Further guidance on the new postgres database tables replicated to SBN

Introduction

The MPC makes its PostgreSQL database of observations and orbits available for replication. The database is published via the Small Bodies Node (SBN) of NASA's Planetary Data System. Detailed instructions on establishing replication are available from the above link and via a wiki page. The intent of this page is to try and help new subscribers to the database understand how to perform some basic operations using the replicated database.

Indexes

Indexes are a common way to enhance database performance. An index allows the database server to find and retrieve specific rows much faster than it could do without an index. But indexes also add overhead to the database system as a whole, so they should be used sensibly. Of particular importance for users replicating the database from SBN, every index that is placed on the users database will add to the write-time. This is likely unimportant for small tables, but can be of significant importance for large tables (such as the table of observations), and in extreme cases can cause the user’s database to fall so far behind the publication database that replication fails. Hence, the user should use the minimum of indexes necessary to support the queries they perform. We want to emphasize that the subscriber is in control of the indexes placed on their system, not the MPC and not the SBN. At the time of instantiating replication from the SBN, the subscriber was supplied with a couple of scripts: One to set up the basic subscription, and a second to add various indexes. We emphasize that these indexes are optional and that the user should only add these indexes if they support queries that are of operational relevance to the user. In addition, the user is free to add whatever other indexes are of use to them. To create an index on the "updated_at" field in the "obs_sbn" table, one can use a command such as:

  • CREATE INDEX obs_updated_at_idx ON public.obs_sbn USING btree (updated_at);

For more details on the syntax, please see relevant online tutorials.
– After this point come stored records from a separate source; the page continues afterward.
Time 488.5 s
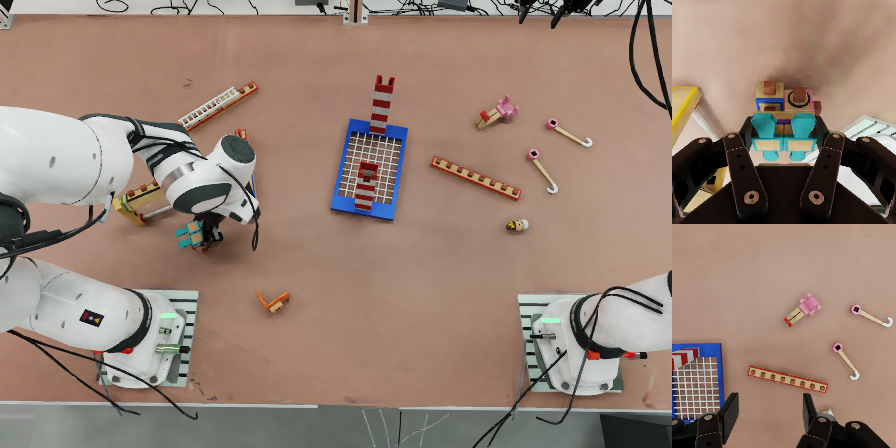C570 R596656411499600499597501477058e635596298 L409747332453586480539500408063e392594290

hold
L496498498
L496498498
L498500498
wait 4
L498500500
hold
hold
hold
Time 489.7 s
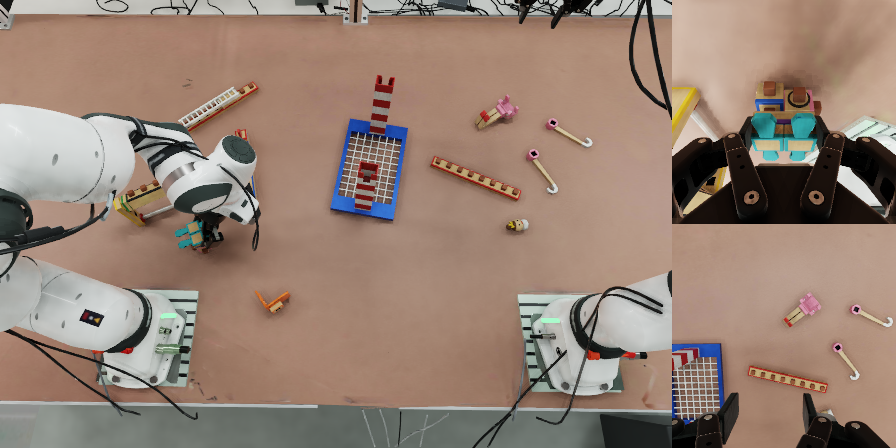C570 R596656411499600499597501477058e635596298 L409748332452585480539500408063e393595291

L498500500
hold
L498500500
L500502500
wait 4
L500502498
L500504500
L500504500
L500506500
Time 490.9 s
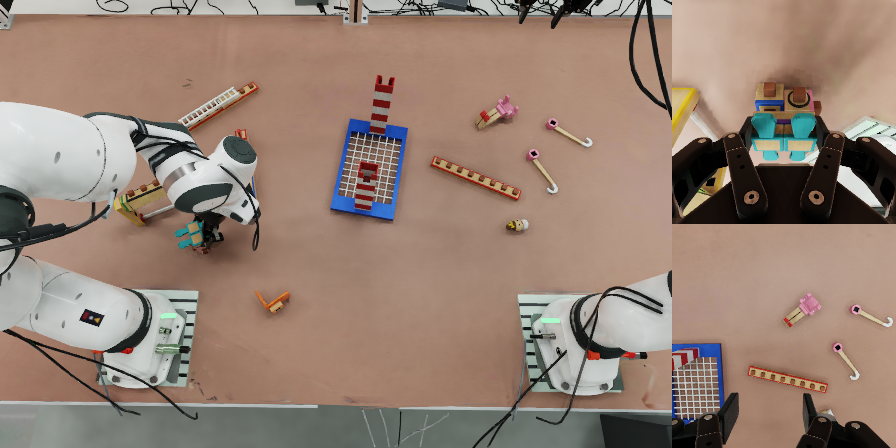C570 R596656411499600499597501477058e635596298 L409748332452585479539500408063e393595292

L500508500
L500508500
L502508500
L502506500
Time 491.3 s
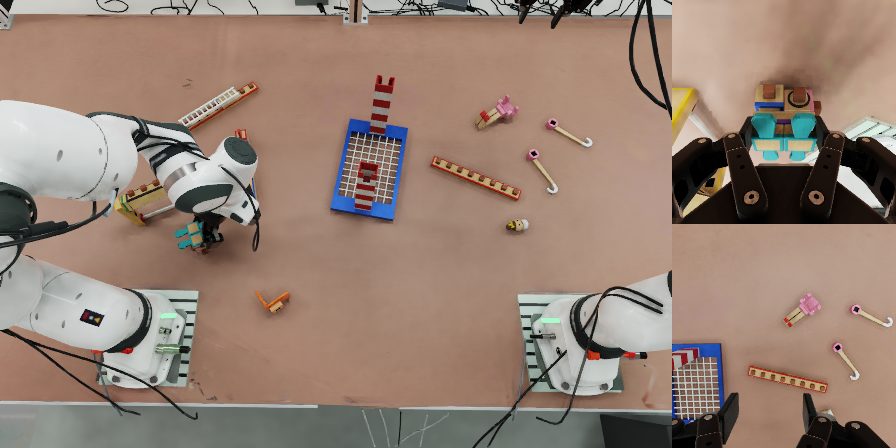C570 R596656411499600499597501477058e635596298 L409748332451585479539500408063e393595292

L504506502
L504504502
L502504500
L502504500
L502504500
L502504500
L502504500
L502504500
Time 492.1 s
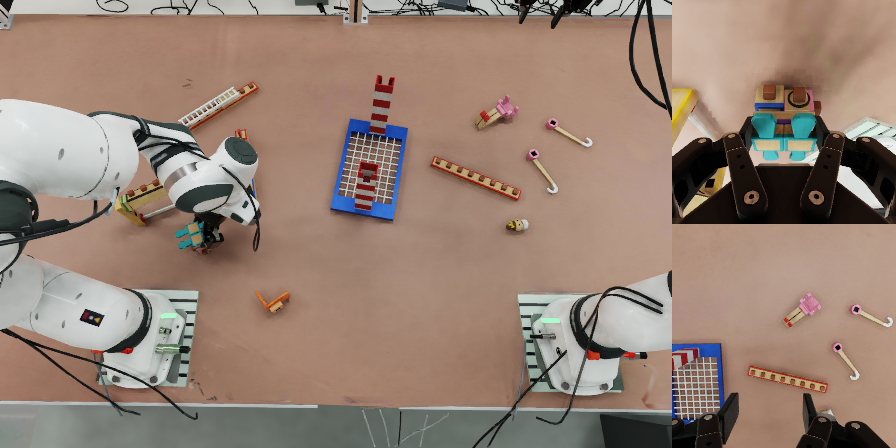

Below is another example of creating an index on a jsonb field in mpc_orbits, namely object_type_int.

  • CREATE INDEX obj_type_int_idx on mpc_orbits (( cast(mpc_orb_jsonb -> 'categorization' ->> 'object_type_int' as int) ));

Schema

A description of the database schema (i.e. a description of each table in the database, and each field within each table) is available at the following page.

Sample Queries

In the following query we demonstrate 2 different ways to search for observations of NEOs that received observations in a specified 24-hour period.

    Using Perihelion Distance (q):
    """
    SELECT
      obsT.obsid,
      obsT.obs80,
      orbT.packed_primary_provisional_designation,
      orbT.unpacked_primary_provisional_designation,
      orbT.mpc_orb_jsonb -> 'COM' -> 'coefficient_values' ->> 0 as q
    FROM
      obs_sbn as obsT
      INNER JOIN mpc_orbits as orbT
          on orbT.unpacked_primary_provisional_designation = obsT.provid
      WHERE
          cast (orbT.mpc_orb_jsonb -> 'COM' -> 'coefficient_values' ->> 0 as float8) < 1.3
          AND obsT.obstime >= '2023-05-19'
          AND obsT.obstime < '2023-05-20'
    """

    Using Orbit Type:
    """
    SELECT
      obsT.obsid,
      obsT.obs80,
      orbT.packed_primary_provisional_designation,
      orbT.unpacked_primary_provisional_designation,
      orbT.mpc_orb_jsonb -> 'COM' -> 'coefficient_values' ->> 0 as q
    FROM
      obs_sbn as obsT
      INNER JOIN mpc_orbits as orbT
          on orbT.unpacked_primary_provisional_designation = obsT.provid
      WHERE
          cast (mpc_orb_jsonb -> 'categorization' ->> 'orbit_type_int' as int) < 10
          AND obsT.obstime >= '2023-05-19'
          AND obsT.obstime < '2023-05-20'
    """
  

Sample Sanity Checks

Subscribers should check that their replicated database is performing well and keeping up with the data available from the MPC via SBN. There are many ways to do this, but the following simple examples might help:
Check that the observations table is up-to-date

The number of the observations in the "obs_sbn" table, and the most recent update time for this table can be seen in the "Replication status view MPC-master → [SBN] → MPC-replica" section of the following link to the SBN database status page. Note that there are three versions of this information in that URL:

  1. the primary data source at the MPC,
  2. the version served-up by the SBN, and
  3. a version copied from SBN to an MPC AWS instance (to function as a test-subscription).

Subscribers should check that their replicated version of the "obs_sbn" table is close to those at the above link (small differences will occur due to the finite time taken to transfer data between systems). A sample query to return the size of the table and the date of the most recent update could look as follows:
  • SELECT count(*), max(updated_at) FROM obs_sbn;

The length of time taken to run this query will depend on which fields you have created an index for.